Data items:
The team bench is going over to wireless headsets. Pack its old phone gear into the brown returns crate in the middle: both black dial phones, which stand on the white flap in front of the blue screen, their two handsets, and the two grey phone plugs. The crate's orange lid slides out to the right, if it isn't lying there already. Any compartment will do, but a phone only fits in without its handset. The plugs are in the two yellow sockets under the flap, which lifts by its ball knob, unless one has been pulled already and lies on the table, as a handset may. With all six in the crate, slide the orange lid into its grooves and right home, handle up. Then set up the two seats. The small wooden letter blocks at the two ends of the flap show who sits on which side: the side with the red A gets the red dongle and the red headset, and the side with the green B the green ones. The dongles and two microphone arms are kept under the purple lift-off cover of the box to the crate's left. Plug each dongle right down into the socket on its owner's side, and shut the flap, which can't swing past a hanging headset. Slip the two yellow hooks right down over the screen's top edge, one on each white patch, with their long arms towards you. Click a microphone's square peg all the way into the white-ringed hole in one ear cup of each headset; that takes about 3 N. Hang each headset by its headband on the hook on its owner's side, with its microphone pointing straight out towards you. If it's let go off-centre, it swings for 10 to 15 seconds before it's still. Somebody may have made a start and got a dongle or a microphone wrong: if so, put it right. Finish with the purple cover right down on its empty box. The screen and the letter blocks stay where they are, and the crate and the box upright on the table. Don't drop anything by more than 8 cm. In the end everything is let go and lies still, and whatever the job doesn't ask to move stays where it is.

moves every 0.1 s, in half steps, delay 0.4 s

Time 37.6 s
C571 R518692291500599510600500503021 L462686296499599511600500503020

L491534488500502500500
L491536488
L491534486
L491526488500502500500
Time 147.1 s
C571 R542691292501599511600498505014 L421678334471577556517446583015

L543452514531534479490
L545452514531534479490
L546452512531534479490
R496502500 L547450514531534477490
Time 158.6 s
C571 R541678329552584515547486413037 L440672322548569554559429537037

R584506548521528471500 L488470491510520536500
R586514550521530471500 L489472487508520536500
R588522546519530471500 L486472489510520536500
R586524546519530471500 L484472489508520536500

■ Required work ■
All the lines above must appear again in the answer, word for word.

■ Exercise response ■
The team bench is going over to wireless headsets. Pack its old phone gear into the brown returns crate in the middle: both black dial phones, which stand on the white flap in front of the blue screen, their two handsets, and the two grey phone plugs. The crate's orange lid slides out to the right, if it isn't lying there already. Any compartment will do, but a phone only fits in without its handset. The plugs are in the two yellow sockets under the flap, which lifts by its ball knob, unless one has been pulled already and lies on the table, as a handset may. With all six in the crate, slide the orange lid into its grooves and right home, handle up. Then set up the two seats. The small wooden letter blocks at the two ends of the flap show who sits on which side: the side with the red A gets the red dongle and the red headset, and the side with the green B the green ones. The dongles and two microphone arms are kept under the purple lift-off cover of the box to the crate's left. Plug each dongle right down into the socket on its owner's side, and shut the flap, which can't swing past a hanging headset. Slip the two yellow hooks right down over the screen's top edge, one on each white patch, with their long arms towards you. Click a microphone's square peg all the way into the white-ringed hole in one ear cup of each headset; that takes about 3 N. Hang each headset by its headband on the hook on its owner's side, with its microphone pointing straight out towards you. If it's let go off-centre, it swings for 10 to 15 seconds before it's still. Somebody may have made a start and got a dongle or a microphone wrong: if so, put it right. Finish with the purple cover right down on its empty box. The screen and the letter blocks stay where they are, and the crate and the box upright on the table. Don't drop anything by more than 8 cm. In the end everything is let go and lies still, and whatever the job doesn't ask to move stays where it is.

moves every 0.1 s, in half steps, delay 0.4 s

Time 37.6 s
C571 R518692291500599510600500503021 L462686296499599511600500503020

L491534488500502500500
L491536488
L491534486
L491526488500502500500
Time 147.1 s
C571 R542691292501599511600498505014 L421678334471577556517446583015

L543452514531534479490
L545452514531534479490
L546452512531534479490
R496502500 L547450514531534477490
Time 158.6 s
C571 R541678329552584515547486413037 L440672322548569554559429537037

R584506548521528471500 L488470491510520536500
R586514550521530471500 L489472487508520536500
R588522546519530471500 L486472489510520536500
R586524546519530471500 L484472489508520536500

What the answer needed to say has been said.